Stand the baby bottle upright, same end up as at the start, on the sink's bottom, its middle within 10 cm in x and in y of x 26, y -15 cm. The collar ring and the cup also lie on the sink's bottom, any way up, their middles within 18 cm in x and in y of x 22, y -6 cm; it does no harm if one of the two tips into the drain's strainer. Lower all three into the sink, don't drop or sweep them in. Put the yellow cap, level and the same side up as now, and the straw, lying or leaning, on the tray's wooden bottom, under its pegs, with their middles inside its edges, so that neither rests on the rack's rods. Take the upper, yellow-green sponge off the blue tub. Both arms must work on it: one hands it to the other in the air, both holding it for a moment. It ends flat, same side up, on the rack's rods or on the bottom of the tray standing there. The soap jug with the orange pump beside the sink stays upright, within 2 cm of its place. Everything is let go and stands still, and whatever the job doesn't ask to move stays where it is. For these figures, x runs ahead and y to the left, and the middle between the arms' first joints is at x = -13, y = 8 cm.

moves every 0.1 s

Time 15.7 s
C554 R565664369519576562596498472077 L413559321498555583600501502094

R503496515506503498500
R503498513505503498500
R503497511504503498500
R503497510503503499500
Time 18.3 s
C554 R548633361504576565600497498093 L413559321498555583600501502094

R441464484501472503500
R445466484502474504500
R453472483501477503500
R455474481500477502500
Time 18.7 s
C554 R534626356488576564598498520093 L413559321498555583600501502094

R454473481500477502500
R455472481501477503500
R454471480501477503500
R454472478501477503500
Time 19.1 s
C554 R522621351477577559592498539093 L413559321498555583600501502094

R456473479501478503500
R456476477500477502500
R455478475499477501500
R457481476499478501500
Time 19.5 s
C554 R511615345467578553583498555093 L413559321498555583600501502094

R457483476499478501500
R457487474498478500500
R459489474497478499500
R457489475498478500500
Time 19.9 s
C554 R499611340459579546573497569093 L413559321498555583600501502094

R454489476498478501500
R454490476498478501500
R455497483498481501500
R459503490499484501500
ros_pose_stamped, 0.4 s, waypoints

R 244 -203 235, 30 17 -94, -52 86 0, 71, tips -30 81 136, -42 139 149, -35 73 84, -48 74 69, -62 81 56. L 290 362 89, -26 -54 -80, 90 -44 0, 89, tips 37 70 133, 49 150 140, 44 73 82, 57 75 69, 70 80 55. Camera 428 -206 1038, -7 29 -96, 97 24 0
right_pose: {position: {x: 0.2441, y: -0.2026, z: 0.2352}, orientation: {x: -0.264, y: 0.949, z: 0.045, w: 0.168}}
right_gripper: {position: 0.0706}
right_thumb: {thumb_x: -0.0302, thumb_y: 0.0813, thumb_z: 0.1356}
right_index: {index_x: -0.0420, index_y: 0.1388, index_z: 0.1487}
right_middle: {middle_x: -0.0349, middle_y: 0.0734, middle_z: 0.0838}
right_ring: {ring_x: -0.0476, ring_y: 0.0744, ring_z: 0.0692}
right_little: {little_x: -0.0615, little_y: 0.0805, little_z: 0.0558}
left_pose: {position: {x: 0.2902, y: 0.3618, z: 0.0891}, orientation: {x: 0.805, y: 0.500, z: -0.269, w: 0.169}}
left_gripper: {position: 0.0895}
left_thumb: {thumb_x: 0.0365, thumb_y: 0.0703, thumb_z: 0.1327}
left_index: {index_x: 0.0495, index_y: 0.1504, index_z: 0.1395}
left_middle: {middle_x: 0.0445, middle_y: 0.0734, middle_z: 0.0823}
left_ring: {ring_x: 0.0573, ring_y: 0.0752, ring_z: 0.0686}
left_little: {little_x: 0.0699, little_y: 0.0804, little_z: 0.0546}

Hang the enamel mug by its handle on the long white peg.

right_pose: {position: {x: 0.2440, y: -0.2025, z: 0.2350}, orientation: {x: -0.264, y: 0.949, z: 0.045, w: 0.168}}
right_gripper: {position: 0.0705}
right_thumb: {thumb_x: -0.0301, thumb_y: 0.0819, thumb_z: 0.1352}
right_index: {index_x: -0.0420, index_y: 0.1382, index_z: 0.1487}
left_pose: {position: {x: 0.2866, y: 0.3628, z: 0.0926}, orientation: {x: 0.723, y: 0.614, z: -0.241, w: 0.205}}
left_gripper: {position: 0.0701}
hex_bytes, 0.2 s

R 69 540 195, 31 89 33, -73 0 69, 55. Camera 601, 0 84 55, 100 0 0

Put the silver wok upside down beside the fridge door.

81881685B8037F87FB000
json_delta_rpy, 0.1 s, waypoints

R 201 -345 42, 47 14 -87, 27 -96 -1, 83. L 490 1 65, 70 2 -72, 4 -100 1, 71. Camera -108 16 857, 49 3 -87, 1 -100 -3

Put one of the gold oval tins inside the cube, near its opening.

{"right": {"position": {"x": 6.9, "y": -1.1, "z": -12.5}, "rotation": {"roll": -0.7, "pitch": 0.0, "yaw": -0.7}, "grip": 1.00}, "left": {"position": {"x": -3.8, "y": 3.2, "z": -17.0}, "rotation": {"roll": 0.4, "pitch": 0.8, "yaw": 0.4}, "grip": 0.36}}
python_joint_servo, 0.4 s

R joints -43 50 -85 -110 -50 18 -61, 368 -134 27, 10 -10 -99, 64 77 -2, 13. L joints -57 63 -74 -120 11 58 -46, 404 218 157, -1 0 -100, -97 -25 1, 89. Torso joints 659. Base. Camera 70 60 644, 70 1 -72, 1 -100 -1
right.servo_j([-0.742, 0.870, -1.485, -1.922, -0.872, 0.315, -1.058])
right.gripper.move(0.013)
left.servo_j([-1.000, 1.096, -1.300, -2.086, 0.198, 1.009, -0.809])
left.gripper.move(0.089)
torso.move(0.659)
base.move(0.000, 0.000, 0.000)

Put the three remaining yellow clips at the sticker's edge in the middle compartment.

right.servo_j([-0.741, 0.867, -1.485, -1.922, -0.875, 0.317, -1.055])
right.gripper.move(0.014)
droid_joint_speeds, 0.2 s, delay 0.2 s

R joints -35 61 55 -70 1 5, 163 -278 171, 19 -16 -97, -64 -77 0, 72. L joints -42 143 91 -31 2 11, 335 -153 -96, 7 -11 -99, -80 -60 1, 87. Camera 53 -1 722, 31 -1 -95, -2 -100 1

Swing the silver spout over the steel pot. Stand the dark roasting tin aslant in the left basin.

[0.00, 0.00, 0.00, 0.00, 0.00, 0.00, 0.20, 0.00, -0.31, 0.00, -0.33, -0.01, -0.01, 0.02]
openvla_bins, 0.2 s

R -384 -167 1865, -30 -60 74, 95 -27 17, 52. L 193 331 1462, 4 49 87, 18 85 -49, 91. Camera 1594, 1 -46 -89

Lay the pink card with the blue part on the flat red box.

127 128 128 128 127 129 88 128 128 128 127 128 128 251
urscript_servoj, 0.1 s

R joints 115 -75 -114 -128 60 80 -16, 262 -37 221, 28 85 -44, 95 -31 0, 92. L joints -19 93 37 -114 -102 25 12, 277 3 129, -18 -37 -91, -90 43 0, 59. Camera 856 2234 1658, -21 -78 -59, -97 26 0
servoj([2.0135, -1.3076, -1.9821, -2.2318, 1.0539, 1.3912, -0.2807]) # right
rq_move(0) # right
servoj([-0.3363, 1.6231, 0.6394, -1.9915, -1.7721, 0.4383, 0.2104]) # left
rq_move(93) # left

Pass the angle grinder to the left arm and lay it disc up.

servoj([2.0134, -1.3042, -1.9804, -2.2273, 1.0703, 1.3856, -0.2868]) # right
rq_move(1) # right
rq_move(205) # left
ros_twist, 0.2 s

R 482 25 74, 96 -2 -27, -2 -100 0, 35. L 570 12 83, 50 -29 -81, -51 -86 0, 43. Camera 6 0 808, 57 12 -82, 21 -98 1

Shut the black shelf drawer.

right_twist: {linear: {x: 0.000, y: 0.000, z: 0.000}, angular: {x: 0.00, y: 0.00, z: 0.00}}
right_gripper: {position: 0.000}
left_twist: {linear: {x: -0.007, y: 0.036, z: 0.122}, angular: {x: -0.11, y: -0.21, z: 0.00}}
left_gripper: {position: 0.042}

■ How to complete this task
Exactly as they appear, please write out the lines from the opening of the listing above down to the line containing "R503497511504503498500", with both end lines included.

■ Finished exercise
Stand the baby bottle upright, same end up as at the start, on the sink's bottom, its middle within 10 cm in x and in y of x 26, y -15 cm. The collar ring and the cup also lie on the sink's bottom, any way up, their middles within 18 cm in x and in y of x 22, y -6 cm; it does no harm if one of the two tips into the drain's strainer. Lower all three into the sink, don't drop or sweep them in. Put the yellow cap, level and the same side up as now, and the straw, lying or leaning, on the tray's wooden bottom, under its pegs, with their middles inside its edges, so that neither rests on the rack's rods. Take the upper, yellow-green sponge off the blue tub. Both arms must work on it: one hands it to the other in the air, both holding it for a moment. It ends flat, same side up, on the rack's rods or on the bottom of the tray standing there. The soap jug with the orange pump beside the sink stays upright, within 2 cm of its place. Everything is let go and stands still, and whatever the job doesn't ask to move stays where it is. For these figures, x runs ahead and y to the left, and the middle between the arms' first joints is at x = -13, y = 8 cm.

moves every 0.1 s

Time 15.7 s
C554 R565664369519576562596498472077 L413559321498555583600501502094

R503496515506503498500
R503498513505503498500
R503497511504503498500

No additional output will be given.